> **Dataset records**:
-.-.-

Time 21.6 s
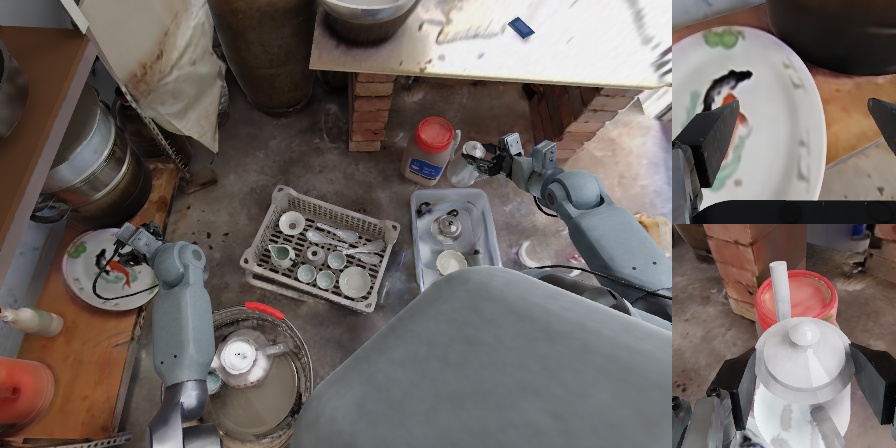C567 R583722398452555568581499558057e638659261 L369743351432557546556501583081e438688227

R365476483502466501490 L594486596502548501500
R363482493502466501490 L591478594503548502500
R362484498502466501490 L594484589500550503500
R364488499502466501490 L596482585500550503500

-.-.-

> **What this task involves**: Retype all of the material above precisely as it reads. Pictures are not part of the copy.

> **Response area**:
Time 21.6 s
C567 R583722398452555568581499558057e638659261 L369743351432557546556501583081e438688227

R365476483502466501490 L594486596502548501500
R363482493502466501490 L591478594503548502500
R362484498502466501490 L594484589500550503500
R364488499502466501490 L596482585500550503500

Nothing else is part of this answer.